Niger erhebt neue Abgabe auf Importe und Exporte

Bei der Einfuhr sind bestimmte Verbrauchsgüter betroffen, bei der Ausfuhr landwirtschaftliche Erzeugnisse.

Von Andrea Mack | Bonn

Die Regierung Nigers erlässt eine neue Verordnung zur Einrichtung eines erweiterten Solidaritätsfonds für den Schutz des Vaterlandes (FSSP). Ziel des Fonds ist die Mobilisierung zusätzlicher finanzieller Mittel, insbesondere zur Unterstützung von sicherheitsrelevanten Maßnahmen, sozialen Projekten und Beschäftigungsinitiativen.

Die Finanzierung des Fonds erfolgt durch freiwillige Beiträge von Bürgern, Unternehmen und Organisationen und durch verpflichtende Abgaben in verschiedenen Wirtschaftssektoren. Dazu gehören unter anderem Import- und Exportabgaben sowie Lizenzgebühren.

Zusatzabgabe auf Importe

Die Zollbehörde erhebt bei der Einfuhr bestimmter als Luxusgüter eingestufter Waren eine "FSSP-Abgabe" (Contribution à l’effort de guerre au FSSP). 

Die Steuersätze betragen je nach Warenkategorie zwischen 3und 12 Prozent:

  • 12 Prozent für alkoholhaltige Getränke, alkoholfreies Bier, Energydrinks, Kosmetik und Parfüm
  • 10 Prozent für Fruchtsäfte, Zubereitungen zum Herstellen von Suppen oder Brühen, Kühlschränke (außer für Montagebetriebe)
  • 7 Prozent für Zigarren, Zigarillos, Zigaretten (auch E-Zigaretten) und andere Tabakwaren
  • 5 Prozent für neue Kraftfahrzeuge (außer CKD für Montage), Mineral- und Sprudelwasser, Möbel
  • 3 Prozent für PKW (CBU), Kunststofftaschen und Verpackungen.
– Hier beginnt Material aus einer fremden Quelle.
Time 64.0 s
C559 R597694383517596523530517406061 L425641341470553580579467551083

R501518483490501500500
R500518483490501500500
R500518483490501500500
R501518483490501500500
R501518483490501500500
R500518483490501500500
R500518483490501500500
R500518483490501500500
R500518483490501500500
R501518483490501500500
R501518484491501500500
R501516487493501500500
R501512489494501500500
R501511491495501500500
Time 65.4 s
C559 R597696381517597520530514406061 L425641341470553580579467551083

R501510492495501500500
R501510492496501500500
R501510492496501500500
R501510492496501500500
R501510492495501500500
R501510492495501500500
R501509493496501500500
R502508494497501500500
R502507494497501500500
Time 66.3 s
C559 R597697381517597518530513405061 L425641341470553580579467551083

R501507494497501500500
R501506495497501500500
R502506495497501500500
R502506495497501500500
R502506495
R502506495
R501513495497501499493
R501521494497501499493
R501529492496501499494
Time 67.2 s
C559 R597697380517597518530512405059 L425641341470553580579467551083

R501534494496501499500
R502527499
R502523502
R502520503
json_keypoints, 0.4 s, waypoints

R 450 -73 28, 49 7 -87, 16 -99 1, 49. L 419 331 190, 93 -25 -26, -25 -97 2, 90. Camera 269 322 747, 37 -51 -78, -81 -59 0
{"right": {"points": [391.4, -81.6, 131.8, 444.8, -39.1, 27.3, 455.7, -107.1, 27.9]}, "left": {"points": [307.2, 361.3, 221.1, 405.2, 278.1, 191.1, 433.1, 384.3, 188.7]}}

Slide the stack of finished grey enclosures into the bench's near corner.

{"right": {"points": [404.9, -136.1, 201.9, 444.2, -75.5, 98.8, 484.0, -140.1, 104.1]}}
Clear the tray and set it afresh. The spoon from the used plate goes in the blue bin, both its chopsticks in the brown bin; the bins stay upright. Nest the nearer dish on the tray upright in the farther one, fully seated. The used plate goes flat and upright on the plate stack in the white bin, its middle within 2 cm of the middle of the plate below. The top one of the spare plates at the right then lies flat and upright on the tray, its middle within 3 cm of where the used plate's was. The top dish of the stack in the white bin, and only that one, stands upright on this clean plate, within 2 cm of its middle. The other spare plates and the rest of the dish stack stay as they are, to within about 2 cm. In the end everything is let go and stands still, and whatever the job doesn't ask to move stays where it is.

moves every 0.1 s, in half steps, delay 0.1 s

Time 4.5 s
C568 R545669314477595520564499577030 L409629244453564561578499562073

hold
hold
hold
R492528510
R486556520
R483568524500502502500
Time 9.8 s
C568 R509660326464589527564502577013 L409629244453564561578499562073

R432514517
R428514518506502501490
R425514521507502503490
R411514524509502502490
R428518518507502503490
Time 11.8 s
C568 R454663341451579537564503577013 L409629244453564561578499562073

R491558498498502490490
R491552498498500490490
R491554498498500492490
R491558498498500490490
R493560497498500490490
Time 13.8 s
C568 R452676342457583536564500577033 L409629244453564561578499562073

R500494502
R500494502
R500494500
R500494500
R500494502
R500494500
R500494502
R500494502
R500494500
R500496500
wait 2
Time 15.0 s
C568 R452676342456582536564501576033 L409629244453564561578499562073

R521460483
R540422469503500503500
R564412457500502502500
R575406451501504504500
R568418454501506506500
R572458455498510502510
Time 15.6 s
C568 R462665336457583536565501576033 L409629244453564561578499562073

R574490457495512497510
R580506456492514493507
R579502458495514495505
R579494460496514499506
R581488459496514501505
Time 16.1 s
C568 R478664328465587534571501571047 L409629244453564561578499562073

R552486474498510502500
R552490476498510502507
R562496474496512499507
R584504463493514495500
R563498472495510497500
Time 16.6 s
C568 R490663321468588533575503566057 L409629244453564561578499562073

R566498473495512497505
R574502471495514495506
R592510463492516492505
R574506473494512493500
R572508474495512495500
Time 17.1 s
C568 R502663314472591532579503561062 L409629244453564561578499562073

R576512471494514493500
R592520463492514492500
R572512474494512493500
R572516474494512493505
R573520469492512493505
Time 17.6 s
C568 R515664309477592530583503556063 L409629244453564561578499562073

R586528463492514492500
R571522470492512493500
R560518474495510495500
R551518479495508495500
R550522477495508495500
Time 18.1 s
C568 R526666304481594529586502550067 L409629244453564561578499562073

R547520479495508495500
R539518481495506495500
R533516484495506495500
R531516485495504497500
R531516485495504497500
Grundlage für die Berechnung der Abgabe ist der Zollwert der importierten Waren.

Zusatzabgabe auf Exporte

Bei der Ausfuhr von bestimmten Landwirtschafts- und Fischereiprodukten wird eine FSSP-Abgabe von 4 Prozent erhoben. Betroffen sind unter anderem lebende Tiere, Fleisch, Gemüse, Getreide, Nüsse, Früchte, Samen und Harze.

Ausnahmen

Ausnahmen von den Zusatzabgaben bestehen für diplomatische Sendungen, internationale Projekte und bestimmte Branchen wie Erdöl und Bergbau. Die Abgabe wird an der Grenze wie reguläre Zölle eingezogen.

Weitere Gebühren

Hinzu kommen neue oder erhöhte Gebühren für Lizenzen, Genehmigungen und Zertifikate, die im Rahmen des Außenhandels über die zentrale Anlaufstelle "Guichet Unique" erhoben werden.

Die neue Verordnung 2025-35 ersetzt die Verordnung 2023-13 vom 11. Oktober 2023. Laut IBFD Tax News Service gelten die neuen Abgaben und Gebühren seit dem 5. Dezember 2025.